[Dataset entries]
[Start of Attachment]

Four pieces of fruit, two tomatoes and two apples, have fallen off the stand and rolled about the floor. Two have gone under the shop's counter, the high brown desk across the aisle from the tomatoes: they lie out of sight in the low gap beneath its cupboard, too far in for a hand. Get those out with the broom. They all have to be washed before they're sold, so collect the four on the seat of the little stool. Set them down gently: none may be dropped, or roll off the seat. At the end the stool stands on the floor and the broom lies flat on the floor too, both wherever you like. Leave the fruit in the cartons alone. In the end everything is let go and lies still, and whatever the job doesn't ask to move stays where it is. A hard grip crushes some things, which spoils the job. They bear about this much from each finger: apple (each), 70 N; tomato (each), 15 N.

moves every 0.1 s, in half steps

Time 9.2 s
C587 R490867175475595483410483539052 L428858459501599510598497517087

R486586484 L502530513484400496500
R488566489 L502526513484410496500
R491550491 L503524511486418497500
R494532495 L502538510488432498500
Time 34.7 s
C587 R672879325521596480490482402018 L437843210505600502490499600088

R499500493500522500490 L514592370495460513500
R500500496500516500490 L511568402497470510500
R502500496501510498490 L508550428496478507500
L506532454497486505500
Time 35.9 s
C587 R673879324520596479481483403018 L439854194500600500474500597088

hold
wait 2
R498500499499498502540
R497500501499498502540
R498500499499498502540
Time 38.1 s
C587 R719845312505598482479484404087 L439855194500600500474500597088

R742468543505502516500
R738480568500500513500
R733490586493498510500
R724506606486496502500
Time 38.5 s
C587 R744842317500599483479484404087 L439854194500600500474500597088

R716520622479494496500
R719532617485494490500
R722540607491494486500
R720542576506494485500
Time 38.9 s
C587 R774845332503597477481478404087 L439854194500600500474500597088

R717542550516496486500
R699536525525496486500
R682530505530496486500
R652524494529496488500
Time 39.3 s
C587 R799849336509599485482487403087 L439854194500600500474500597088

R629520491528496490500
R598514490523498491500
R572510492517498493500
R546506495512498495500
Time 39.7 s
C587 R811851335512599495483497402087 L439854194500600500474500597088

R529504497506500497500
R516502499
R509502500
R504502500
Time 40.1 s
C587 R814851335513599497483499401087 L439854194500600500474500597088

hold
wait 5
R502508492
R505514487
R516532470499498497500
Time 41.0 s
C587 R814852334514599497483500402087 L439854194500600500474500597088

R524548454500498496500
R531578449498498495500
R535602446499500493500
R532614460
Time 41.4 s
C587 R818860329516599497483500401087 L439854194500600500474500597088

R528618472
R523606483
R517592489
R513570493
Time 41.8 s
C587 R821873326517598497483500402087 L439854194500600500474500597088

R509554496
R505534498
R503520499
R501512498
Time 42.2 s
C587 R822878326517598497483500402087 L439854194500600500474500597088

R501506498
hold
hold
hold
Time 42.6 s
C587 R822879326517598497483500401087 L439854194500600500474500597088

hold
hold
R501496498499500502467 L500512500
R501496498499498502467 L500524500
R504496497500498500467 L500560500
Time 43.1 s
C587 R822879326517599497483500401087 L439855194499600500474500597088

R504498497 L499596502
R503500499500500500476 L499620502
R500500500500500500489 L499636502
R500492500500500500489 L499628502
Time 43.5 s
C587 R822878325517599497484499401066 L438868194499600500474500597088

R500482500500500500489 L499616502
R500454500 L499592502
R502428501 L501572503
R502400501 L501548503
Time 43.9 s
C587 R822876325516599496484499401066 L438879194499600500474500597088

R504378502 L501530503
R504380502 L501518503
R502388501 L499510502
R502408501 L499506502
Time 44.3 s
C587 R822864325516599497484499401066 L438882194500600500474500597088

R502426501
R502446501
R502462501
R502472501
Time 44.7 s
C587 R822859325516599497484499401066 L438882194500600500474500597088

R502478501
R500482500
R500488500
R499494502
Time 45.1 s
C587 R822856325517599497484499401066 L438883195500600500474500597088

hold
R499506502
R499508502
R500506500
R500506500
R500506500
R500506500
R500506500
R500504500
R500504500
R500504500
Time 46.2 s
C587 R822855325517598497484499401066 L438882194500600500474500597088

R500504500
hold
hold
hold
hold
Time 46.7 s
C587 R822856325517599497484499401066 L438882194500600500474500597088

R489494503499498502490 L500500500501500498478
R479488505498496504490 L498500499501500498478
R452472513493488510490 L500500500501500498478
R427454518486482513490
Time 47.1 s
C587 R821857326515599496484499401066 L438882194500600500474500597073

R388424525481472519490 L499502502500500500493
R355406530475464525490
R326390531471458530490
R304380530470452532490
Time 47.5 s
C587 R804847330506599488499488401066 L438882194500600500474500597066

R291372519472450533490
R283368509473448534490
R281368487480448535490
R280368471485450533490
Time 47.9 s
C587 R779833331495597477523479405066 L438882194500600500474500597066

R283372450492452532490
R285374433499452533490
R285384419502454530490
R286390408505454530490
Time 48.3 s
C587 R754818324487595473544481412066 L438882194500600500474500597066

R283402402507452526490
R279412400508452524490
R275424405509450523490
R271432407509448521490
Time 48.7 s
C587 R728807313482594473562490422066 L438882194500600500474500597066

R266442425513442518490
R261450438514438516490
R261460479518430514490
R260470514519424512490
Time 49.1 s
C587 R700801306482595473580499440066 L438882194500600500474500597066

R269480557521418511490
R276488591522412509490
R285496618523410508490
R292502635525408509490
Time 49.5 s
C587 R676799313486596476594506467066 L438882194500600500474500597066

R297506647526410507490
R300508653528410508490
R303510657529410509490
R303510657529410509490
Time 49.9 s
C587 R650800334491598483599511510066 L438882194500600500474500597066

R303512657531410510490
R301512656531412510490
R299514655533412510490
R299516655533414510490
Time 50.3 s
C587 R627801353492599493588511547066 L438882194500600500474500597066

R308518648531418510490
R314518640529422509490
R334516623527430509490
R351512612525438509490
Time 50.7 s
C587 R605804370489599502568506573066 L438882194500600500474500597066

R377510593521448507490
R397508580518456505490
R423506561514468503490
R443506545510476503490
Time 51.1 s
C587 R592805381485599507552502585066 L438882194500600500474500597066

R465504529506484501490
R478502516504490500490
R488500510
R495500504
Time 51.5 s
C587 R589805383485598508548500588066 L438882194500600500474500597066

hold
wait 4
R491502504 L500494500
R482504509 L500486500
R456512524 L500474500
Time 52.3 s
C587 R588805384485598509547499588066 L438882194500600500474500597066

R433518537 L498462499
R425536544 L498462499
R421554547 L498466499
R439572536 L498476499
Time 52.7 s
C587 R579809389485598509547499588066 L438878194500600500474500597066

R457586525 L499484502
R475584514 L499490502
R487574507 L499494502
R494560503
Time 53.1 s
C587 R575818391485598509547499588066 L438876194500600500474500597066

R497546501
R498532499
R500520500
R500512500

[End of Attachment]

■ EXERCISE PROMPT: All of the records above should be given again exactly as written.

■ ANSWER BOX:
Four pieces of fruit, two tomatoes and two apples, have fallen off the stand and rolled about the floor. Two have gone under the shop's counter, the high brown desk across the aisle from the tomatoes: they lie out of sight in the low gap beneath its cupboard, too far in for a hand. Get those out with the broom. They all have to be washed before they're sold, so collect the four on the seat of the little stool. Set them down gently: none may be dropped, or roll off the seat. At the end the stool stands on the floor and the broom lies flat on the floor too, both wherever you like. Leave the fruit in the cartons alone. In the end everything is let go and lies still, and whatever the job doesn't ask to move stays where it is. A hard grip crushes some things, which spoils the job. They bear about this much from each finger: apple (each), 70 N; tomato (each), 15 N.

moves every 0.1 s, in half steps

Time 9.2 s
C587 R490867175475595483410483539052 L428858459501599510598497517087

R486586484 L502530513484400496500
R488566489 L502526513484410496500
R491550491 L503524511486418497500
R494532495 L502538510488432498500
Time 34.7 s
C587 R672879325521596480490482402018 L437843210505600502490499600088

R499500493500522500490 L514592370495460513500
R500500496500516500490 L511568402497470510500
R502500496501510498490 L508550428496478507500
L506532454497486505500
Time 35.9 s
C587 R673879324520596479481483403018 L439854194500600500474500597088

hold
wait 2
R498500499499498502540
R497500501499498502540
R498500499499498502540
Time 38.1 s
C587 R719845312505598482479484404087 L439855194500600500474500597088

R742468543505502516500
R738480568500500513500
R733490586493498510500
R724506606486496502500
Time 38.5 s
C587 R744842317500599483479484404087 L439854194500600500474500597088

R716520622479494496500
R719532617485494490500
R722540607491494486500
R720542576506494485500
Time 38.9 s
C587 R774845332503597477481478404087 L439854194500600500474500597088

R717542550516496486500
R699536525525496486500
R682530505530496486500
R652524494529496488500
Time 39.3 s
C587 R799849336509599485482487403087 L439854194500600500474500597088

R629520491528496490500
R598514490523498491500
R572510492517498493500
R546506495512498495500
Time 39.7 s
C587 R811851335512599495483497402087 L439854194500600500474500597088

R529504497506500497500
R516502499
R509502500
R504502500
Time 40.1 s
C587 R814851335513599497483499401087 L439854194500600500474500597088

hold
wait 5
R502508492
R505514487
R516532470499498497500
Time 41.0 s
C587 R814852334514599497483500402087 L439854194500600500474500597088

R524548454500498496500
R531578449498498495500
R535602446499500493500
R532614460
Time 41.4 s
C587 R818860329516599497483500401087 L439854194500600500474500597088

R528618472
R523606483
R517592489
R513570493
Time 41.8 s
C587 R821873326517598497483500402087 L439854194500600500474500597088

R509554496
R505534498
R503520499
R501512498
Time 42.2 s
C587 R822878326517598497483500402087 L439854194500600500474500597088

R501506498
hold
hold
hold
Time 42.6 s
C587 R822879326517598497483500401087 L439854194500600500474500597088

hold
hold
R501496498499500502467 L500512500
R501496498499498502467 L500524500
R504496497500498500467 L500560500
Time 43.1 s
C587 R822879326517599497483500401087 L439855194499600500474500597088

R504498497 L499596502
R503500499500500500476 L499620502
R500500500500500500489 L499636502
R500492500500500500489 L499628502
Time 43.5 s
C587 R822878325517599497484499401066 L438868194499600500474500597088

R500482500500500500489 L499616502
R500454500 L499592502
R502428501 L501572503
R502400501 L501548503
Time 43.9 s
C587 R822876325516599496484499401066 L438879194499600500474500597088

R504378502 L501530503
R504380502 L501518503
R502388501 L499510502
R502408501 L499506502
Time 44.3 s
C587 R822864325516599497484499401066 L438882194500600500474500597088

R502426501
R502446501
R502462501
R502472501
Time 44.7 s
C587 R822859325516599497484499401066 L438882194500600500474500597088

R502478501
R500482500
R500488500
R499494502
Time 45.1 s
C587 R822856325517599497484499401066 L438883195500600500474500597088

hold
R499506502
R499508502
R500506500
R500506500
R500506500
R500506500
R500506500
R500504500
R500504500
R500504500
Time 46.2 s
C587 R822855325517598497484499401066 L438882194500600500474500597088

R500504500
hold
hold
hold
hold
Time 46.7 s
C587 R822856325517599497484499401066 L438882194500600500474500597088

R489494503499498502490 L500500500501500498478
R479488505498496504490 L498500499501500498478
R452472513493488510490 L500500500501500498478
R427454518486482513490
Time 47.1 s
C587 R821857326515599496484499401066 L438882194500600500474500597073

R388424525481472519490 L499502502500500500493
R355406530475464525490
R326390531471458530490
R304380530470452532490
Time 47.5 s
C587 R804847330506599488499488401066 L438882194500600500474500597066

R291372519472450533490
R283368509473448534490
R281368487480448535490
R280368471485450533490
Time 47.9 s
C587 R779833331495597477523479405066 L438882194500600500474500597066

R283372450492452532490
R285374433499452533490
R285384419502454530490
R286390408505454530490
Time 48.3 s
C587 R754818324487595473544481412066 L438882194500600500474500597066

R283402402507452526490
R279412400508452524490
R275424405509450523490
R271432407509448521490
Time 48.7 s
C587 R728807313482594473562490422066 L438882194500600500474500597066

R266442425513442518490
R261450438514438516490
R261460479518430514490
R260470514519424512490
Time 49.1 s
C587 R700801306482595473580499440066 L438882194500600500474500597066

R269480557521418511490
R276488591522412509490
R285496618523410508490
R292502635525408509490
Time 49.5 s
C587 R676799313486596476594506467066 L438882194500600500474500597066

R297506647526410507490
R300508653528410508490
R303510657529410509490
R303510657529410509490
Time 49.9 s
C587 R650800334491598483599511510066 L438882194500600500474500597066

R303512657531410510490
R301512656531412510490
R299514655533412510490
R299516655533414510490
Time 50.3 s
C587 R627801353492599493588511547066 L438882194500600500474500597066

R308518648531418510490
R314518640529422509490
R334516623527430509490
R351512612525438509490
Time 50.7 s
C587 R605804370489599502568506573066 L438882194500600500474500597066

R377510593521448507490
R397508580518456505490
R423506561514468503490
R443506545510476503490
Time 51.1 s
C587 R592805381485599507552502585066 L438882194500600500474500597066

R465504529506484501490
R478502516504490500490
R488500510
R495500504
Time 51.5 s
C587 R589805383485598508548500588066 L438882194500600500474500597066

hold
wait 4
R491502504 L500494500
R482504509 L500486500
R456512524 L500474500
Time 52.3 s
C587 R588805384485598509547499588066 L438882194500600500474500597066

R433518537 L498462499
R425536544 L498462499
R421554547 L498466499
R439572536 L498476499
Time 52.7 s
C587 R579809389485598509547499588066 L438878194500600500474500597066

R457586525 L499484502
R475584514 L499490502
R487574507 L499494502
R494560503
Time 53.1 s
C587 R575818391485598509547499588066 L438876194500600500474500597066

R497546501
R498532499
R500520500
R500512500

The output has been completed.